The ESPaper Duty Cycle
Let’s have a look at a regular duty cycle of the ESPaper module. The device wakes up, connects to WiFi, fetches some data from a web server, updates the display and goes back to sleep. You can configure the duration until it wakes up next in the device settings. We usually use 20min intervals but that depends on your use case. Normally weather doesn’t change very quickly so 20min seem to be a good value.

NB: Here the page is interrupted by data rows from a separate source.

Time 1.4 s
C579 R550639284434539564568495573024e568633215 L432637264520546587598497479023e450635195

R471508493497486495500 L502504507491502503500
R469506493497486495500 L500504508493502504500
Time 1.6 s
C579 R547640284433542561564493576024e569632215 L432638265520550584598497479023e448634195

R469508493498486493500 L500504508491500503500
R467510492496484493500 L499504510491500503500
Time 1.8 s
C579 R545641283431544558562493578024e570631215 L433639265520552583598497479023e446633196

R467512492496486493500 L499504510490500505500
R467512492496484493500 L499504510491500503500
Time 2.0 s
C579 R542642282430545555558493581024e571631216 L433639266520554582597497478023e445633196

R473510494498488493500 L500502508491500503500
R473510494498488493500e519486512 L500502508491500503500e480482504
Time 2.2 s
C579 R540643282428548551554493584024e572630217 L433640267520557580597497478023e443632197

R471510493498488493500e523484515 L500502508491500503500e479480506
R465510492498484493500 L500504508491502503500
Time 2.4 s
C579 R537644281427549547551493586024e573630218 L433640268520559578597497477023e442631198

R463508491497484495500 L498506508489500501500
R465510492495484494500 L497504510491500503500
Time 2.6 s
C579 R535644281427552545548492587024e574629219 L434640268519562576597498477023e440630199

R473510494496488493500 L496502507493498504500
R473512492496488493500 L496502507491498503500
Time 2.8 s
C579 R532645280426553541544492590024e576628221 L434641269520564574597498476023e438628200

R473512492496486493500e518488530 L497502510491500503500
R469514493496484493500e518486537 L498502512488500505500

Let’s further break down the awake phase. As a first step the device has to establish a connection with an WiFi access point on the physical level. Your WiFi credentials are validated. Then device and AP negotiate settings for the subsequent session. The device negotiates an IP with the router over the DHCP protocol. At this point we move one layer up in the network stack. The devices tries to establish a connection with the content service (e.g. Wunderground). In case we chose to use an encrypted channel our client negotiates encryption settings with the server.

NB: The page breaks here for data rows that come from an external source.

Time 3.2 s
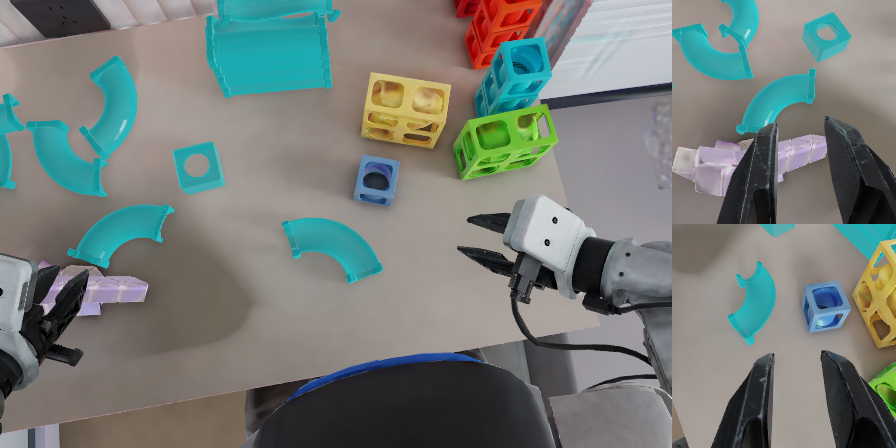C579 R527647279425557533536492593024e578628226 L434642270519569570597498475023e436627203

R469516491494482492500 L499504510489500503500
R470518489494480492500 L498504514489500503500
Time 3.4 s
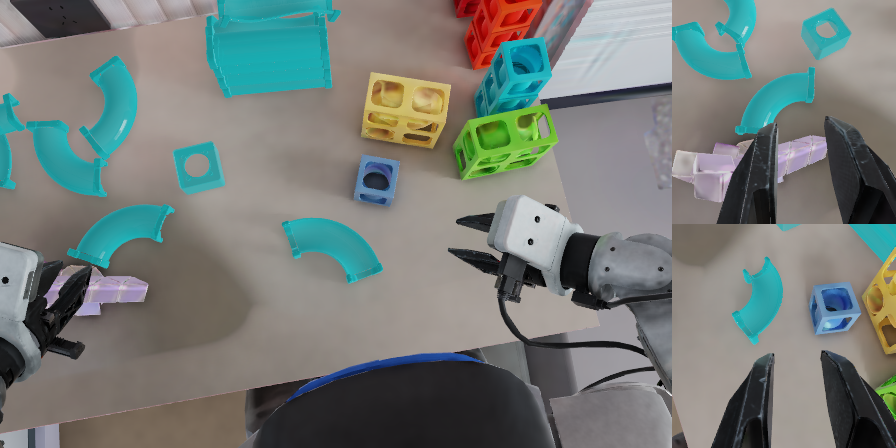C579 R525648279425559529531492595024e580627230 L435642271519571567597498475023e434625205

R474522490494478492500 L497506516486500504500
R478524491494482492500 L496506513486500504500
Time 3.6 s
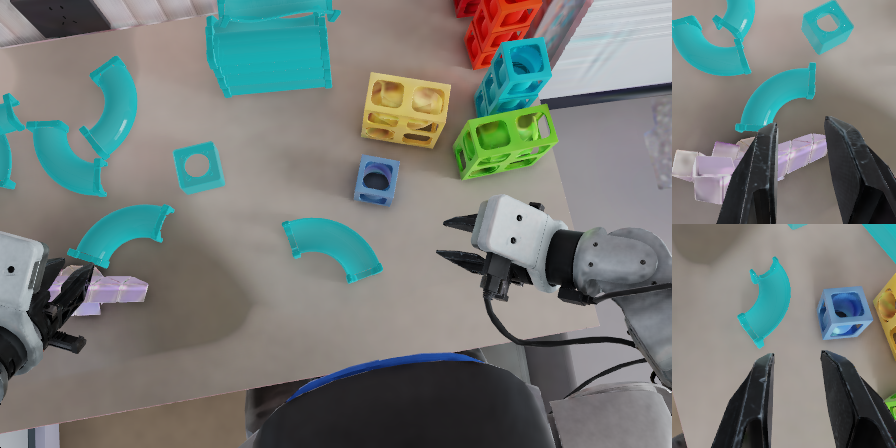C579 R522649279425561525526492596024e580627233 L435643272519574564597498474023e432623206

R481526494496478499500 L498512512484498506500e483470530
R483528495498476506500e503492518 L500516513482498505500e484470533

Then we initiate a direct connection with the content service, usually by using the HTTP protocol. The server then sends a stream of bytes to our ESP8266, usually in a JSON representation. The parser on the client tries to get the interesting data out of that content. Using this information we draw text and symbols to the frame buffer residing in the ESP memory. Once we have drawn everything to the frame buffer the commit command transfers the pixels to the e-paper video memory. We disconnect from WiFi and send the device to sleep by defining the sleep duration.

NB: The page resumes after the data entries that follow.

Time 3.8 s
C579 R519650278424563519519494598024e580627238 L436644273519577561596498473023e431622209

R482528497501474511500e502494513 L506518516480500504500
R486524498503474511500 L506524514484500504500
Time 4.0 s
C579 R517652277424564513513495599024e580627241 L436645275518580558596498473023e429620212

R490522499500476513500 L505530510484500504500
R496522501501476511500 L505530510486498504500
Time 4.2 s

Why do I explain this here in such a detail? Because the awake phase in total is the biggest factor in energy consumption. In order to save energy we have to understand this phase in detail.
“Baseline Code” is the name I gave to the setup from which I started to check the effects of the later described hacks. It is the espaper-client code I wrote for our upcoming espaper web application server. It uses best practices and no special tricks to fetch a JSON object from a secured (SSL) webserver over HTTPS. To get a good average I ran my monitoring tool 10 times and wrote down the forecasted runtime for the 600mAh battery. This average forecasted that the device would run about 34 days from one charge. Honestly I wouldn’t pay too much attention to the exact number. What has more significance is the relative change after applying the hack.
After implementing a hack I measured the change 10 times and reverted then back to the baseline. This way it was easy to identify the effect of a single change rather than just see the sum of a change.
Hack #1 – Statically define the ESPaper’s IP address
The first change I tried was to statically set the device’s IP address. Without additional code the device will use the Dynamic Host Configuration Protocol (DHCP) to get an IP address from the access point. This process is a negotiation between client and server. Several messages are exchanged before the the device knows its IP address:
While this is a very convenient thing to do it also takes time. And time in our case is energy. If you know for certain that you will never have two different devices using the same IP in your network you can define the IP at compile time. This will save you save you a lot of time while the device is online. Here’s how you can do that:
IPAddress ip(192, 168, 0, 51); IPAddress gateway(192, 168, 0, 1); IPAddress subnet(255, 255, 255, 0); IPAddress dns(8, 8, 8, 8); WiFi.begin(WIFI_SSID.c_str(), WIFI_PASS.c_str()); WiFi.config (ip, gateway, subnet, dns);
You define the ip, network gateway to the internet, the subnet segment and the name service. Then after connecting to WiFi you set this information to the WiFi object. Since the ESPaper now doesn’t have to negotiate the IP it can proceed with downloading data much faster than before. The average over 10 samples shows an improvement of 6.6 days longer battery runtime or 13% longer battery life compared to the baseline code!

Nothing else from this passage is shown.